Por fim, precisamos compreender que as desigualdades reinantes no país, não são obras do acaso, nem frutos do destino, mas são social e historicamente construídas em benefícios de uma classe privilegiada que para manter o status quo, sempre teve a sua disposição os meios necessários e contou com um estado garantista, fomentador da riqueza de uma pequena fração branca que apoiada na barbárie, construiu pela rapinagem, roubo, expropriação e crimes, os grandes domínios territoriais e econômicos. É fato historicamente comprovado que as ideias dominantes de cada época são as ideias da classe dominante. No entanto, estas não teriam influência suficiente para impor essas ideias, não fosse, por exemplo no caso atual, a submissão por conveniências, da classe média que em busca de uma fatia do capital, atua como bedel na tecnoburocracia e como algoz das classes populares, que afinal, são estranhas e sem humanidade. (para elas)
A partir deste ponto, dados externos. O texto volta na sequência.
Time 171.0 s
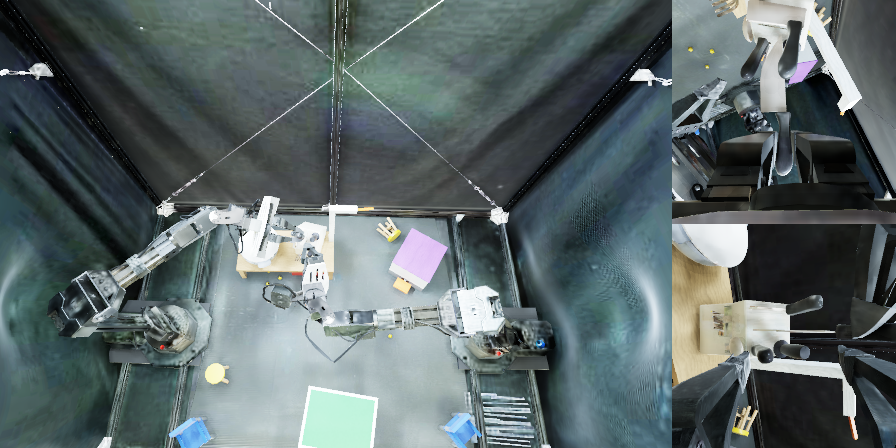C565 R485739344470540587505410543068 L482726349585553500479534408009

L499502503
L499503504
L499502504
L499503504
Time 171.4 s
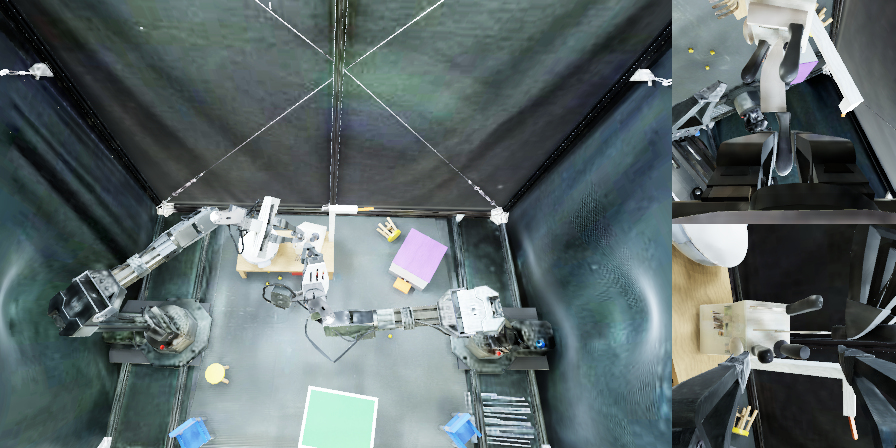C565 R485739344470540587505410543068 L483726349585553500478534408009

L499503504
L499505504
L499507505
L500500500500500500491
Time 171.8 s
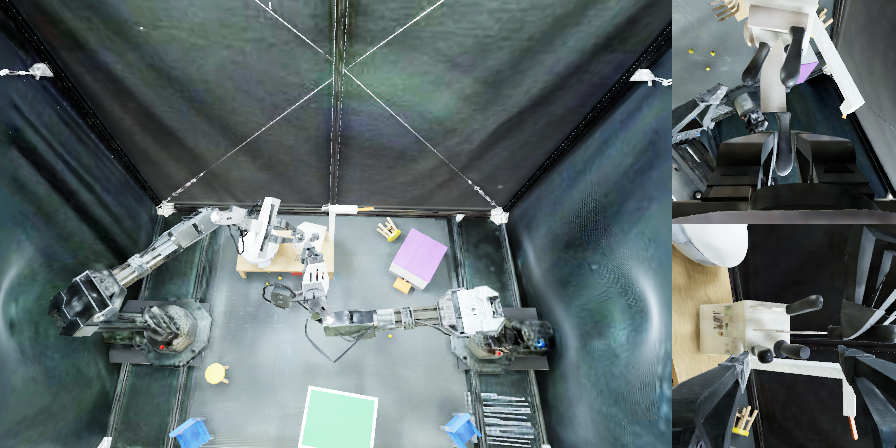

Não objetiva esse trabalho, navegar pelas águas turbulentas da discórdia, fomentar ou disseminar discurso de ódio. Como outros trabalhos de mesma natureza, busca atuar na reflexão e entendimento da realidade brutal em que brasileiros vêm sendo alvo há mais de quatro séculos. Por conseguinte, a análise e denúncias do racismo como elemento de um universo mais vasto que compõe o sistema de opressão, apresenta-se como obrigação para o conjunto da sociedade e, simultaneamente, imenso desafio para todos. Combatê-lo sim, combate-lo sempre. Para tanto, é fundamental instigar políticas, estimulando a organização dos grupos étnicos oprimidos, a sociedade consciente e as instâncias governamentais, a fim de retirá-los da inércia, porque é catastrófico para os povos subjugados esse sistema trágico de poder. Percebamos que provocar a elaboração de políticas de inclusão e ocupação de espaços nas esferas institucionais e sociais, é mais que um apelo ético, mas que um grito desesperado por justiça, é sobretudo, a conquista da humanidade negada, o antever de um novo dia, um horizonte de possibilidades. O devir.
Airton Santos, nascido no século passado no Recôncavo Baiano. Seu cotidiano da infância e juventude foi recheado de manifestações culturais, pelas quais é um profundo admirador e amante. Ser humano comum, busca mergulhar e compreender os aspectos culturais que o faz grande, que o faz único, que o humaniza. Como retribuição a tanta generosidade, expressa com palavras pobres de metáforas, as ricas experiências que a cultura possibilita. Seu autodidatismo lhe permite navegar por esse fantástico mundo sem muita responsabilidade, mas com leveza, respeito e amor.
BIBLIOGRAFIA CONSULTADA
RODNEY,William. Apropriação cultural – São Paulo: Editora Jandaíra, 2020.
Nascimento, Abdias . O Genocídio do Negro Brasileiro. Rio de Janeiro: Paz e Terra, 1978.
MUNANGA, Kabengele. Negritude: usos e sentidos. Belo Horizonte: Autêntica, 2009
FANON, Frantz. Pele negra, máscaras brancas. Salvador: EDUFBA, 2008.
ALMEIDA, Sílvio. O que é racismo estrutural. Belo Horizonte: Letramento, 2018.
SOUZA, Ana Lúcia Silva (et. al.). De olho na cultura: pontos de vista afro-brasileiros. Salvador: Centro de Estudos Afro-orientais: Brasília: Fundação Palmares, 2005.